Hi, I have stumbled upon certain discrepancy between insert sizes obtained by two different ways from my data. To keep the terminology consistent I will support myself with a image found in other thread.
fragment length and insert size:
To give some more perspective I am working with cfDNA sequencing data obtained through gene panels. My goal is to do insert size distribution plot. To do so I have obtained insert sizes by two different approaches:
- Manual - due to lack of better naming I call it manual, since it is more hands-on than other.
- Samtools stats
Manual approach is based insert sizes being a sum of clipped bases and TLEN values. So insert size (IS) here supposedly is sum of values next to 'S' and 'H' in CIGAR sequence and TLEN. (Eg. CIGAR -> 8S19M2S10=3M; TLEN -> -159 ==> IS -> 169). Going into details my bash script for extraction contains:
samtools view -f 67 ${input_directory}/${id}.bam | cut -f6,9 > ${output_directory}/${id}.extract.txt
I am using flag67 because I am dealing with paired-end sequencing data and there is no need for a second read since both mates ought to have same absolute value of TLEN.

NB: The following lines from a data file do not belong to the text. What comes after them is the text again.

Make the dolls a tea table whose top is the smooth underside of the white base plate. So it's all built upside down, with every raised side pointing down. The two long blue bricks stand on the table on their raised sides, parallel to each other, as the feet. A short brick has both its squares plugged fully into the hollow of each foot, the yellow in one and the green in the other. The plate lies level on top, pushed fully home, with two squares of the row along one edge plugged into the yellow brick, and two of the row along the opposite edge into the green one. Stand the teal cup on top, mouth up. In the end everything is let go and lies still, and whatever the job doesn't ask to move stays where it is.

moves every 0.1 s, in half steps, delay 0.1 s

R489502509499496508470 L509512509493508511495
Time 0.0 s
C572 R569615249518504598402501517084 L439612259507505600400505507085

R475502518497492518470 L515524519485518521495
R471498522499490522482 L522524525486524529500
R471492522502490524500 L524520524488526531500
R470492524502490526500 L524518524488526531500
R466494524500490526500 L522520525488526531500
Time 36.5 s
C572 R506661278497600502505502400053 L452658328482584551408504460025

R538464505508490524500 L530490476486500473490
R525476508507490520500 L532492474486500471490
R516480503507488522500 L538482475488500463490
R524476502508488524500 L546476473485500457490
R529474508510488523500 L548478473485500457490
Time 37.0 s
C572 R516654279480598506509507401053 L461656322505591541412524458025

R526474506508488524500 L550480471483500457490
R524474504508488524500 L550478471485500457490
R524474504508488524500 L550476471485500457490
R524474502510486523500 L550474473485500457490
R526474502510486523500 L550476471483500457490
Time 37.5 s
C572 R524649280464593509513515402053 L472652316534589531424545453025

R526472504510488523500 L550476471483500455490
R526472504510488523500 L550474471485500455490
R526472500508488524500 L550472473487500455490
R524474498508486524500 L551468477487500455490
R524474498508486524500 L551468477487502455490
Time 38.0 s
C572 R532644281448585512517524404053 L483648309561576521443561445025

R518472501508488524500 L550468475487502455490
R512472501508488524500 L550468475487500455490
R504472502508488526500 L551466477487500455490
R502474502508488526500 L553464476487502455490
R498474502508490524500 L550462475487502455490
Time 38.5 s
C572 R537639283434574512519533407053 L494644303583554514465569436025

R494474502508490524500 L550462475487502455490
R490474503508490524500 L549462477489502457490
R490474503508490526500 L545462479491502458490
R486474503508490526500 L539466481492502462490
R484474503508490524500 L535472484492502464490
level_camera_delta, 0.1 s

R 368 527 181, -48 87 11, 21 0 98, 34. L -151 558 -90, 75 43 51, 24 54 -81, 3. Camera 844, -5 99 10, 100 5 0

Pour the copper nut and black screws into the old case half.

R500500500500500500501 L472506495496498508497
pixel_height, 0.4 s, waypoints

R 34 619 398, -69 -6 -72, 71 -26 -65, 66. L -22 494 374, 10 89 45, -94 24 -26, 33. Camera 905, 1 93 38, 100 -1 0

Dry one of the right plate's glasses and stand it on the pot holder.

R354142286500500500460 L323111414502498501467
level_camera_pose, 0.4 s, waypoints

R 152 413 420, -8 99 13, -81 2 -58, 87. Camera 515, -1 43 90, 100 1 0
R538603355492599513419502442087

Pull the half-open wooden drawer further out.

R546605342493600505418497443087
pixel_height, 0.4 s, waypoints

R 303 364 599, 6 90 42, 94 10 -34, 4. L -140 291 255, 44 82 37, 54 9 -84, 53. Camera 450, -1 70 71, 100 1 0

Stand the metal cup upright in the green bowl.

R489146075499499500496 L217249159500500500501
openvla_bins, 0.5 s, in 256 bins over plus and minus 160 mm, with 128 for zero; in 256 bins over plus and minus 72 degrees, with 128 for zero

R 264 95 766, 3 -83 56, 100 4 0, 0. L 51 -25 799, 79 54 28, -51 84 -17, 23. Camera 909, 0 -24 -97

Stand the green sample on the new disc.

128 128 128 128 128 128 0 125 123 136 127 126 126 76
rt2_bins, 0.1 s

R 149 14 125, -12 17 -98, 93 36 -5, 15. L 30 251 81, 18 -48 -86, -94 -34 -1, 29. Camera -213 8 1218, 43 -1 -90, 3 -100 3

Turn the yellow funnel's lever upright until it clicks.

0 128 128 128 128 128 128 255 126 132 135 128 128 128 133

In a separate script I am adding up amount of soft clipped pairs to the TLEN value (although I've now realised that I should also add soft clipped pairs from both mates).
In the samtools stats approach I have taken advantage of "Insert Size" section, one doesn't need further explanation if it looks at samtools documentation.
I have plotted both approaches and visibly there is unexpected spike of amount of insert sizes for manual approach in vicinity of 145 bp. More than that both data sets differ in amounts of specific insert sizes.
Insert size distribution:
fragment lengths:
How Insert size is defined in samtools stats? Why is there a spike around 145 bp in manual approach? Does it have something to do with read lengths? Is my manual approach even so slightly correct?
Is this data scanned and trimmed to remove adapter sequences. That sounds suspiciously about the size of primer dimers.